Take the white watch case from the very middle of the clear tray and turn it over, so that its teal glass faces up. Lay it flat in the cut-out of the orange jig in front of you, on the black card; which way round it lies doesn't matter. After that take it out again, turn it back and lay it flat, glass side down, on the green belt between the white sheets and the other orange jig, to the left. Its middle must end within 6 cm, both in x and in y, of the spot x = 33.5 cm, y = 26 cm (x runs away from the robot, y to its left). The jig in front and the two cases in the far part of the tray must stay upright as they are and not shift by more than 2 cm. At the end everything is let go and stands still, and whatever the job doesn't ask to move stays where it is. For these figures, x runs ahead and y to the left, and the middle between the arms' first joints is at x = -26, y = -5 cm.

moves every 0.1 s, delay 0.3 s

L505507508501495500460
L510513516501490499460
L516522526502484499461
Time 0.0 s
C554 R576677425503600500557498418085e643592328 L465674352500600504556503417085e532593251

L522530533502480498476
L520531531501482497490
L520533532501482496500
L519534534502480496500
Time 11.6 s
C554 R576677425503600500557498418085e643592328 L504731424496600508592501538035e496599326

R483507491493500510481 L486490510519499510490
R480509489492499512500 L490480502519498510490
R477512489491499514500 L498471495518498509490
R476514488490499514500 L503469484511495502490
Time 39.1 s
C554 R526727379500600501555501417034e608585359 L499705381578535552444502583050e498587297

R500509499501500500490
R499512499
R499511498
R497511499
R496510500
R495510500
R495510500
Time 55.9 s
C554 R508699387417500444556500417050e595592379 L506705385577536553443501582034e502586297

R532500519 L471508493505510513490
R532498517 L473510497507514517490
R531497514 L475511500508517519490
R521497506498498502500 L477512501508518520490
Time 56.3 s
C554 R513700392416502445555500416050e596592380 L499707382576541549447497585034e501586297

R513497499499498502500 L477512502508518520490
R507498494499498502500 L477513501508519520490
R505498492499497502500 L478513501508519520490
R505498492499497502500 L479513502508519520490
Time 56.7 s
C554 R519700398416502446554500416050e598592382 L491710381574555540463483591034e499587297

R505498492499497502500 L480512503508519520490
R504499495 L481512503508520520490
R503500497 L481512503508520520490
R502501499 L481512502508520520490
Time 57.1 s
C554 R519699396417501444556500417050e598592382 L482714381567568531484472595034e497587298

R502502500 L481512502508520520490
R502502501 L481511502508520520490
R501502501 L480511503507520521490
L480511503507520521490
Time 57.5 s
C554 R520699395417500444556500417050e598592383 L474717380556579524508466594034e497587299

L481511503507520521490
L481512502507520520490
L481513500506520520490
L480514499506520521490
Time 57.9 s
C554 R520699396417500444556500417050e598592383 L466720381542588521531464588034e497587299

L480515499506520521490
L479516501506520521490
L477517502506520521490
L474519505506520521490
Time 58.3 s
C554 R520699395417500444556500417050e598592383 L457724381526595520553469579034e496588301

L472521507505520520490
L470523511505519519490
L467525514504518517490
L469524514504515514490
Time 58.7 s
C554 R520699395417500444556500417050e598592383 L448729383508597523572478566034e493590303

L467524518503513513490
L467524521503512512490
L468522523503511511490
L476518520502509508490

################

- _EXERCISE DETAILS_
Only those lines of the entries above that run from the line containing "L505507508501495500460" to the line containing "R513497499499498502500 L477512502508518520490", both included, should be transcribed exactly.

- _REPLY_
L505507508501495500460
L510513516501490499460
L516522526502484499461
Time 0.0 s
C554 R576677425503600500557498418085e643592328 L465674352500600504556503417085e532593251

L522530533502480498476
L520531531501482497490
L520533532501482496500
L519534534502480496500
Time 11.6 s
C554 R576677425503600500557498418085e643592328 L504731424496600508592501538035e496599326

R483507491493500510481 L486490510519499510490
R480509489492499512500 L490480502519498510490
R477512489491499514500 L498471495518498509490
R476514488490499514500 L503469484511495502490
Time 39.1 s
C554 R526727379500600501555501417034e608585359 L499705381578535552444502583050e498587297

R500509499501500500490
R499512499
R499511498
R497511499
R496510500
R495510500
R495510500
Time 55.9 s
C554 R508699387417500444556500417050e595592379 L506705385577536553443501582034e502586297

R532500519 L471508493505510513490
R532498517 L473510497507514517490
R531497514 L475511500508517519490
R521497506498498502500 L477512501508518520490
Time 56.3 s
C554 R513700392416502445555500416050e596592380 L499707382576541549447497585034e501586297

R513497499499498502500 L477512502508518520490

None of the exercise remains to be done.